Когда же это было? Весна была, это ясно. Но какого года весна? Все года, все даты спутались в старческой памяти. Вот если бы тогда он вел дневник... Впрочем, все равно дневник не сохранился бы. Как не сохранились пейзажи на плотной линованной бумаге. Как не сохранились Варины стихи. Только память одна все это хранит. Но и она ненадежна, вот-вот погаснет.
Да, безусловно, весна. Он стоял у окна дортуара. Сквозь немытые стекла светило солнце. Плясали пылинки. Жизнь начиналась. Жизнь и тепло. Он стоял и твердил про себя стишок из хрестоматии:
Весна. Выставляется первая рама,
И в комнату шум ворвался,
И благовест ближнего храма,
И говор (кажется, говор) народа, и стук колеса.
Мне в душу повеяло жизнью и волей.
Вон даль голубая видна.
И хочется в поле, в широкое поле,
Где, шествуя, сыплет цветами весна.
Чьи это стихи? Майкова, Плещеева? Уже забыл, а скорее всего и не знал никогда. Но до сих пор помнит иголочки, проходившие от них по спине. Даже сейчас отдаленно щекочущие его парализованную спину. Иголочки счастья, восторга. Эти стихи дышали правдой. Даром что в интернате никогда не выставлялись рамы - ни "первая", ни "вторая". Что стекла были серы, и голубизна неба - сера. Что никакого "благовеста" давно и в помине не было. Все равно - он был счастлив.

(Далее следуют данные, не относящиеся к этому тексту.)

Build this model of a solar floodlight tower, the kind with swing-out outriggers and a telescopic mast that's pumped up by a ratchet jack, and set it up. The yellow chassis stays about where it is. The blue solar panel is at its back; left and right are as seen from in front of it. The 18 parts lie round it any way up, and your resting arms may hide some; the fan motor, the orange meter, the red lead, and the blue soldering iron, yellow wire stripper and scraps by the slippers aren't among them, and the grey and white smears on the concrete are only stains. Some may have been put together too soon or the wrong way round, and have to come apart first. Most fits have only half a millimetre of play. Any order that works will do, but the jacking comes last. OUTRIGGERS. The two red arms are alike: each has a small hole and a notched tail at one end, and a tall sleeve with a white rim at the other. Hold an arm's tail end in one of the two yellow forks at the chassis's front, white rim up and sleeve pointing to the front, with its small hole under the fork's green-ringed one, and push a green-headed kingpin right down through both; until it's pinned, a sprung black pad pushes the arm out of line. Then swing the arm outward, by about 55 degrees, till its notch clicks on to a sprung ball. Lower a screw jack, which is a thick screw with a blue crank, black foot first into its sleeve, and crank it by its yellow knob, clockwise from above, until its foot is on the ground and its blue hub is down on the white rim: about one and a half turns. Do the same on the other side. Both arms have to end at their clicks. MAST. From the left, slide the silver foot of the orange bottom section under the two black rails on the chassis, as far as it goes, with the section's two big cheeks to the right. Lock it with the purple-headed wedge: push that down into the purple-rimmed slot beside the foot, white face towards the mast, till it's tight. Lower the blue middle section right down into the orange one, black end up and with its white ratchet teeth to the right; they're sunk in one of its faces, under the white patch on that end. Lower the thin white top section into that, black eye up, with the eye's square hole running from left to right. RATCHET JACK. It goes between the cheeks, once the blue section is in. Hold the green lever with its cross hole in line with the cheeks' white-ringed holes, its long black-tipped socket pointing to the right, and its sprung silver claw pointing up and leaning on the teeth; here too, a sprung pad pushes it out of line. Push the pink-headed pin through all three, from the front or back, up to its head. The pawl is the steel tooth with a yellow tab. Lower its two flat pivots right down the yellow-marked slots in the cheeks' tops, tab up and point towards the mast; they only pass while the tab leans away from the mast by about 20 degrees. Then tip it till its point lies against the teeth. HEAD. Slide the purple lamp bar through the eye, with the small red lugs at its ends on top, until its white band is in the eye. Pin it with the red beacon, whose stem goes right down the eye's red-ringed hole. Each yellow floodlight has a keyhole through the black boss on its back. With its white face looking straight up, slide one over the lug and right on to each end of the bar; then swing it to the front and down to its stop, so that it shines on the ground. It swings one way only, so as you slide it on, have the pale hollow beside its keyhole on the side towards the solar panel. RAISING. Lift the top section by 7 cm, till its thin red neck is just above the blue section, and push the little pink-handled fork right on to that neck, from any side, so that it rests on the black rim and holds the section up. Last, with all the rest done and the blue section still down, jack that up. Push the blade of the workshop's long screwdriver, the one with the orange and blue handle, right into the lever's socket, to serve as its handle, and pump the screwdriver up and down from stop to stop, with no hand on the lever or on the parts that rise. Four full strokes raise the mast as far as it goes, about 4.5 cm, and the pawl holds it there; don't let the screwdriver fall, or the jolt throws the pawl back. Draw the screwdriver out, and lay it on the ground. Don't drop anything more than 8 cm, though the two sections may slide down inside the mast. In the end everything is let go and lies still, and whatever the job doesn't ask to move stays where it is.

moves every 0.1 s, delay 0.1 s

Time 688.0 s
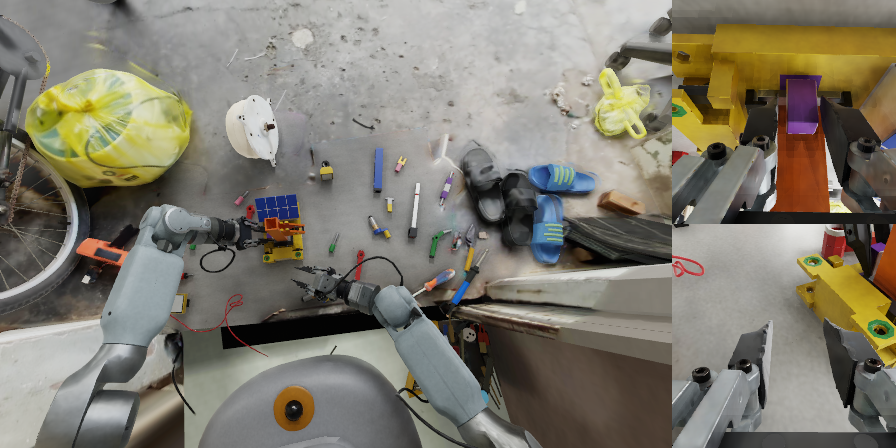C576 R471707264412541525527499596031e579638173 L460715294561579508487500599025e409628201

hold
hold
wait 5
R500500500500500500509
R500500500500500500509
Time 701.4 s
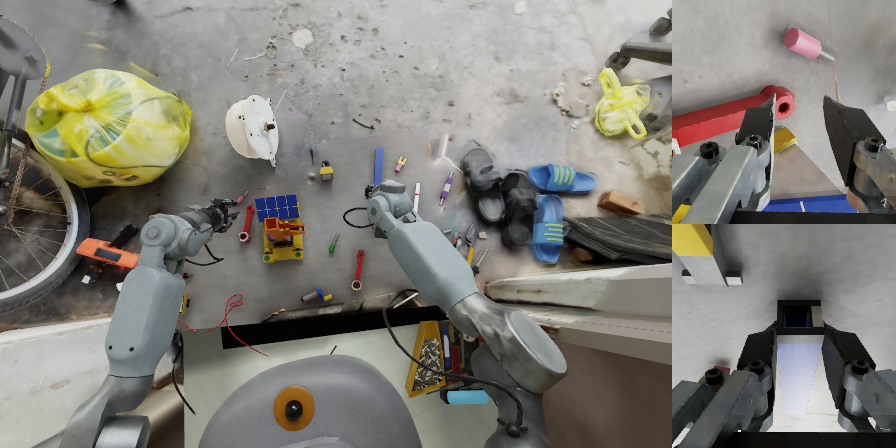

И тут подошел сзади Борис Иванович, взял его за плечи, повернул к себе и сказал очень мягко: "Мальчик, тебе надо зайти домой". Именно "мальчик", а не "Азанчевский". Он понял: случилось что-то ужасное. Папа умер?
Побежал, задыхаясь. Весны уже не было, она не шествовала, сыпля цветами, нигде в мире. Папа умер! Уже давно был болен, тяжко, неизлечимо. Рана плюс туберкулез легких... Был обречен. С каждым разом становился все тише, все востроносое... А он-то, мерзавец, негодяй, подлец, ничего не понимал, обижался на маму, что отдала их в интернат!
Бежал, торопясь, захлебываясь раскаянием. Но папа был еще жив. Бледный, почти синий, почти бесплотный, почти безволосый. Он разлепил темные, в трещинах губы и сказал одно слово: "Сын". Сын - и ничего больше.
Сын стоял болван болваном, разглядывая уменьшенное отражение окна в никелированном шаре кровати. Искаженная, вверх ногами перевернутая весна. Значит, зря бежал. Значит, зря вырвали его из весны... И стыд за эти мысли, и нетерпение - поскорее уйти... Папа умер через два часа после его ухода.
Горевал, но не очень. Того рвущего горя, с которым бежал домой, уже не было. На похоронах стоял рядом с мамой, держа ее под руку. Стоял истуканом - ни слезинки. Варя плакала. А мама горевала без слез, и это было страшно. Сжатые губы, восковой лоб. Словно и не она, не мама. Думал: "Теперь-то она нас возьмет из интерната и заживем, как прежде". Ошибся. Маму положили в больницу. Болела тяжело, долго.